Best regards, Mathias

MelcomX · August 7, 2023, 7:59am

Hi Mathias

Is there a reason, why you want to reduce restic runtime?

ElgatoBavaria · August 7, 2023, 8:23am

Hi @MelcomX , for example “Laptop 1” is from my mum and the Laptop is mostly only running for checking stock market or emails. So the “on-time” is very short. I want to avoid that the Laptop/PC is shutdown (or battery empty) before the backup is complete.

kapitainsky · August 7, 2023, 10:02am

You can not have both. At the same time it does not matter if backup is completed or not. It will finish next time.

MelcomX · August 7, 2023, 1:20pm

What I was thinking (please do not roll this into production as is): Technically you could create a huge repo sync it to all clients, let them back up to that local cache and let it copy back, without deleting not existing stuff back.

Another option is to create the repos with the same parameters and then copy that snapshots to your main repo instead of syncing the repos to the NAS.

But maybe you do not have huge gains due to deduplication, since the stuff saved on your hard disks is disjunct, and then all the effort you invest could be not worth the gains. Therefore I think the current setup may be the best available.

DISCLAIMER: All things I said here shall be tested first before being deployed. And I’m open to corrections.

ElgatoBavaria · August 7, 2023, 2:33pm

First of all, thank you for your constructive ideas

Opt1: The biggest repo has 1.2 TB at the moment. Rolling this repo out to the laptop of my mum makes no sense to me.

Opt2: Interesting idea to make it work on snapshot layer. I just have another idea based on yours:

NewIdea:

Everytime a new backup is created on remote devices ( not in NAS network ) a new repository is created
After backup there is a repo with only one snapshot locally
Sync this repo to the NAS via Syncthing
Merge this repo with the “main” repository of the NAS
Delete repo (with only one snapshot) locally and on NAS

→ Advantages of this option would be:

Fast backup locally
Deduplication on NAS
Less HDD usage on NAS / Locally
@MelcomX What do you think about this option ?

MelcomX · August 7, 2023, 3:02pm

Interesting, but I see the following problem: Since the speed of restic mostly comes from not needing to read unchanged files since it knows stuff from parent snapshots, deleting and creating a new repo is giving up that speed advantage. This means that backing up is slower than if you have the last snapshot available.

ElgatoBavaria · August 7, 2023, 3:17pm

Ok, thats right. So if i follow this idea i should only remove the oldest snapshot and not the whole repository. Exactly one snapshot must be left ( latest one i ).

shd2h · August 7, 2023, 8:18pm

Perhaps I’m missing something, but could you not just replace the “syncthing” in your setup with a restic copy operation, direct to a single large repository on the NAS?

The above said, as MelcomX already mentioned, I think it’s important to test if the backups from each of your clients will actually deduplicate by a significant amount against one another. Unless you’re backing up a lot of files common to multiple clients, you may find that the amount of deduplication between the clients is not that large, in which case your current setup would be better.
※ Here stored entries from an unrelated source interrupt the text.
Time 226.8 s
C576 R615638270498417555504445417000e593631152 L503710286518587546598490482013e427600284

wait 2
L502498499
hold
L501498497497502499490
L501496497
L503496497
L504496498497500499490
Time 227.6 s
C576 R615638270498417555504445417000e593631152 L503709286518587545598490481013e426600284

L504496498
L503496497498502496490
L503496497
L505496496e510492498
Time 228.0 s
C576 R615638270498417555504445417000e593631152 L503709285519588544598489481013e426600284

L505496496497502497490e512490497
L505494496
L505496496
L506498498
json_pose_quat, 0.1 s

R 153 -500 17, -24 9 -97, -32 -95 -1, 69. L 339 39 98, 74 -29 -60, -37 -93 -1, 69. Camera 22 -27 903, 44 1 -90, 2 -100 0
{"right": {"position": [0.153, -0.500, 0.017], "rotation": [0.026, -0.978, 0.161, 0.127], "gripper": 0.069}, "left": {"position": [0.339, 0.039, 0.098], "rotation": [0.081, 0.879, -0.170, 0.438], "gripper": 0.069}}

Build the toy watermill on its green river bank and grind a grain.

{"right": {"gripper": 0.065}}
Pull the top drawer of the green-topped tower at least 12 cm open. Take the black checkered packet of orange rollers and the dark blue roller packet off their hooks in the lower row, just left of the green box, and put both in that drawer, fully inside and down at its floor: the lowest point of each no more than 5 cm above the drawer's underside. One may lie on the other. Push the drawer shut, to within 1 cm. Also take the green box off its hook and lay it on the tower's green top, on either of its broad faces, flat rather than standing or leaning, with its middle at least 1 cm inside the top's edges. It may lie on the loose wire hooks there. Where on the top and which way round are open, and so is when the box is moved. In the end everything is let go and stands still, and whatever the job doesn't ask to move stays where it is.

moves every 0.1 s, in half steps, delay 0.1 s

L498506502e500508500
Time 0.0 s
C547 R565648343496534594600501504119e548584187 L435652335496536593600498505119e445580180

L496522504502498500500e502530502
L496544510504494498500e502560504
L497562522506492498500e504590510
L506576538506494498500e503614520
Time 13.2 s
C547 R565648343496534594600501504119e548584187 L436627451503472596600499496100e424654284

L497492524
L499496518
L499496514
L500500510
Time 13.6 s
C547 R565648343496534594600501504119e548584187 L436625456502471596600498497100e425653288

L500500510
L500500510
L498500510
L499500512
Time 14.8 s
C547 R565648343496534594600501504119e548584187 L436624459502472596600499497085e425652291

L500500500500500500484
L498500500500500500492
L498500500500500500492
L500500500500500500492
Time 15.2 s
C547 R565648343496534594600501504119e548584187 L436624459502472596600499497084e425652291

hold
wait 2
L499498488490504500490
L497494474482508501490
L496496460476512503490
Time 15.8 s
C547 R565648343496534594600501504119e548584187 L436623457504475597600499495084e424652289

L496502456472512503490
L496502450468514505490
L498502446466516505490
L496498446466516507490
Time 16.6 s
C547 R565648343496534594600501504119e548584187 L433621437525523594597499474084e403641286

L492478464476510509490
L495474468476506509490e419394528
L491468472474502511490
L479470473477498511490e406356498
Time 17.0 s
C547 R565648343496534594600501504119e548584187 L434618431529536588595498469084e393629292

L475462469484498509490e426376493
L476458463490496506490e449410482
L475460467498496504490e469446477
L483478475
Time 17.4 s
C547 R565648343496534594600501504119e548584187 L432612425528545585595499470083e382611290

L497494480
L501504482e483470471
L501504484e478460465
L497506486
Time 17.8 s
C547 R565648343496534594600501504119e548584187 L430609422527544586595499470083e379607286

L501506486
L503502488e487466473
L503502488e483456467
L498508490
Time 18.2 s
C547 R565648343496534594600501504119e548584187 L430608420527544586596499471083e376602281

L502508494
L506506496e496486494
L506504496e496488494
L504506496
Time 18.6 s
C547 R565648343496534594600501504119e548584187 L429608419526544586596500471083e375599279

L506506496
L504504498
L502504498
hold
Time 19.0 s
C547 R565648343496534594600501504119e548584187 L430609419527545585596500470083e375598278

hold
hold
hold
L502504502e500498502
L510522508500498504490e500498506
kapitainsky · August 7, 2023, 8:44pm

There is one more aspect here. Syncthing is terrible way to keep two repos in sync. It does not know anything about repo structure. Every time it runs until it finishes destination repo is potentially in totally broken state. Not even mentioning what if by mistake some files are deleted from source repo. Or corrupted by some malicious process etc. They will be synced:)

restic copy always maintains destination repo coherence. It can be stopped mid way and restarted later etc.

ElgatoBavaria · August 8, 2023, 6:46am

@shd2h To copy direct i think i would need a VPN connection into my NAS-network or a open port . With syncthing i do not need any of these two options. In my point of view this means more security for my network. The deduplication ratio is a good point, you are right. It makes sense to test the ratio before investing more time. Thank you !

@kapitainsky As already written to shd2h how would you execute the “restic copy” between the two networks ? I only see VPN, PortForwarding. Im open for new ideas/input.
Your point about a possible broken repo is understandable.

kapitainsky · August 8, 2023, 10:30am

Yes if you want to go this way with your NAS as a central repositories storage than you have to configure all needed network access and security. Effectively building your own cloud solution. It is actually not so difficult. There is no need for VPN when you expose specific service only like e.g. sftp or S3 minio.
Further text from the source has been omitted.